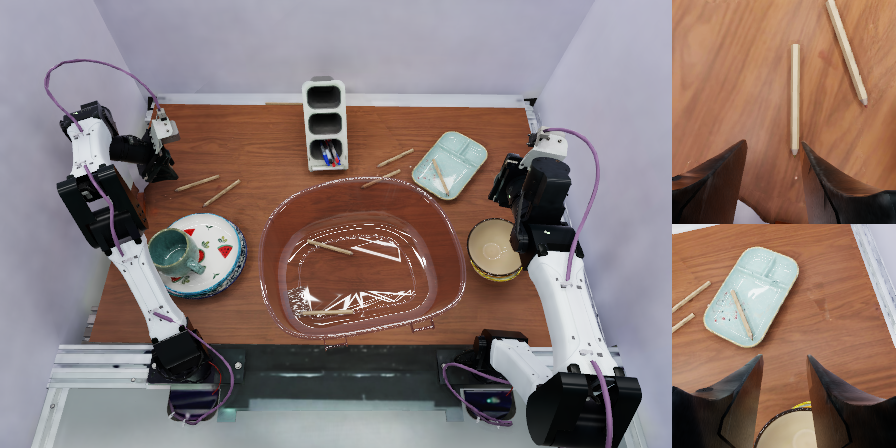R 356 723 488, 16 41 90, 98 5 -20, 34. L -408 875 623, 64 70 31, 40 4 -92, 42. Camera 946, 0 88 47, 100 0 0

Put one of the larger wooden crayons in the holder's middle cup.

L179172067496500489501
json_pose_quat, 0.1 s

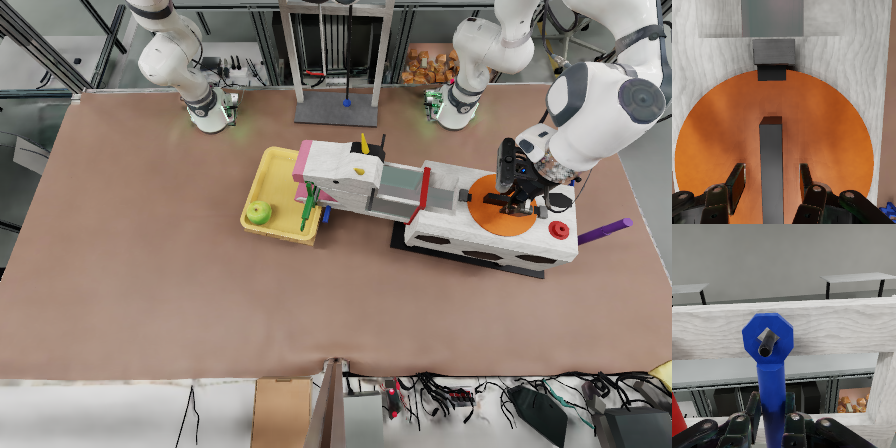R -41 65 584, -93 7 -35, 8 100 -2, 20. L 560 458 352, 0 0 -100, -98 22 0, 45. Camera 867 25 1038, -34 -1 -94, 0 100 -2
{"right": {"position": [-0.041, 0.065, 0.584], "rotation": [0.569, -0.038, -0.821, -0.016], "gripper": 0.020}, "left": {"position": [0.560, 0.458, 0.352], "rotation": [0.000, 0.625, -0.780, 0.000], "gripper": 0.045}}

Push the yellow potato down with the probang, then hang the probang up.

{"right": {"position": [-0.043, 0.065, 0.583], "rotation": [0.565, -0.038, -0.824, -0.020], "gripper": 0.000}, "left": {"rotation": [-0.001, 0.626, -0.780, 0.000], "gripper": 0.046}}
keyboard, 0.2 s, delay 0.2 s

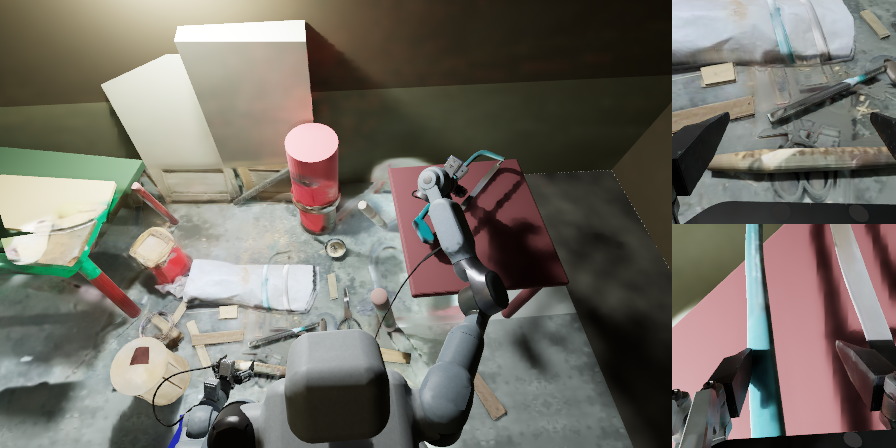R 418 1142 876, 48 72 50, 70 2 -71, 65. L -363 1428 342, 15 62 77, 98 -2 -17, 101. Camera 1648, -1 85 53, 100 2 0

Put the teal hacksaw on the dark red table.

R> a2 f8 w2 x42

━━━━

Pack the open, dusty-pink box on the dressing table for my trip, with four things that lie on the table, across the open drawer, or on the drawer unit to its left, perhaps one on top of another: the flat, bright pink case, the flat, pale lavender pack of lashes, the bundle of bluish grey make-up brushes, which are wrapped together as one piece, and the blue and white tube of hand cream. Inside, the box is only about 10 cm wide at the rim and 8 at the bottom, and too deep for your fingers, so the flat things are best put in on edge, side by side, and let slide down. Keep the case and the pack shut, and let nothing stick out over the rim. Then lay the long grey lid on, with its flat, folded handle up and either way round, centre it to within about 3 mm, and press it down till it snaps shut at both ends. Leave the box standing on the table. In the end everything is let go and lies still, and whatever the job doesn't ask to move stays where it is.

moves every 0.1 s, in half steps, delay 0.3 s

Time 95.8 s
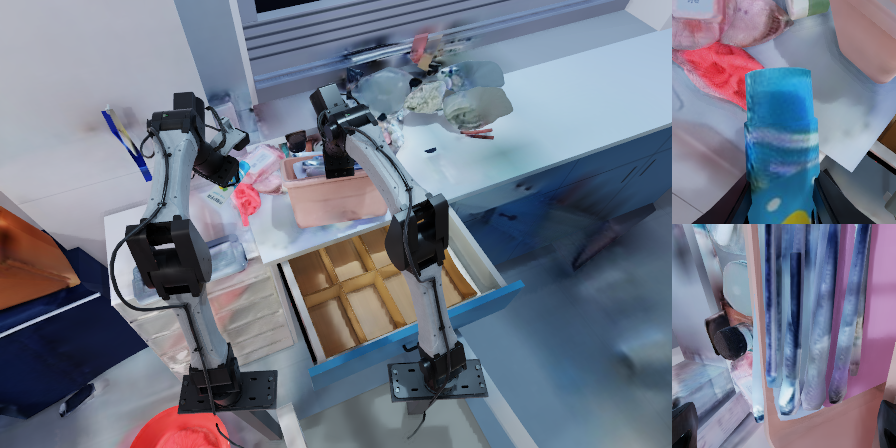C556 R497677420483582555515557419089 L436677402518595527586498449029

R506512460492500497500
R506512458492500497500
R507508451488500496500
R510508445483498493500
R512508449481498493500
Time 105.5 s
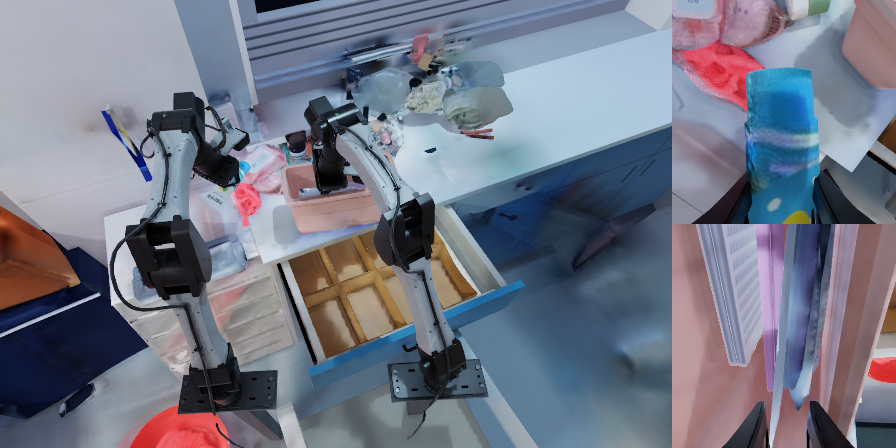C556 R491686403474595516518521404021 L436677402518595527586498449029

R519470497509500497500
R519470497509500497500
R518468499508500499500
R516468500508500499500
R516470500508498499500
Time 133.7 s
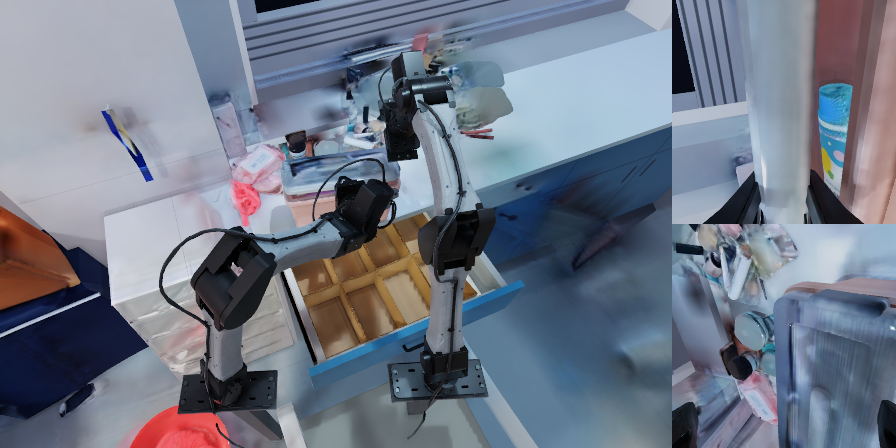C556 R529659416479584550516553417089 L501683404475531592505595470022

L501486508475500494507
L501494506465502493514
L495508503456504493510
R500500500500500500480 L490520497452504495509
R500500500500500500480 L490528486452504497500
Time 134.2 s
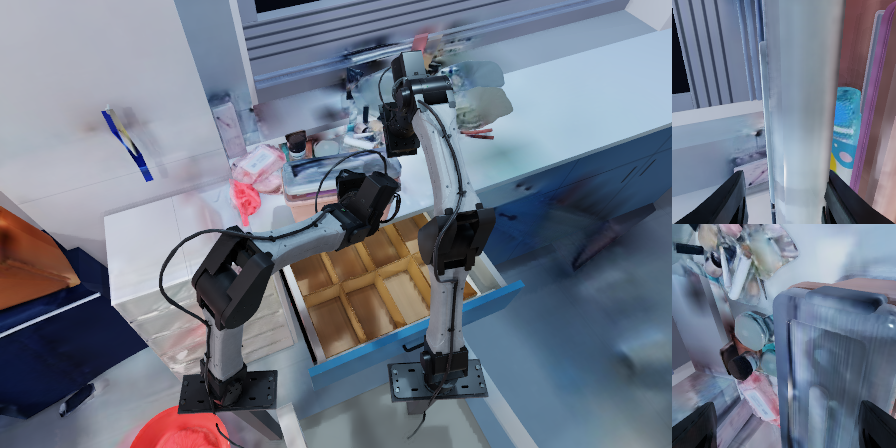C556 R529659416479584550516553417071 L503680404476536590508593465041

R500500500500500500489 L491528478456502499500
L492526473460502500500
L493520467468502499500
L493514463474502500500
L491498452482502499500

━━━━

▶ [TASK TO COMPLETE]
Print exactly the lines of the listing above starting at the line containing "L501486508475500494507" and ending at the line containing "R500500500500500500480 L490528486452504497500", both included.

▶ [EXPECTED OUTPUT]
L501486508475500494507
L501494506465502493514
L495508503456504493510
R500500500500500500480 L490520497452504495509
R500500500500500500480 L490528486452504497500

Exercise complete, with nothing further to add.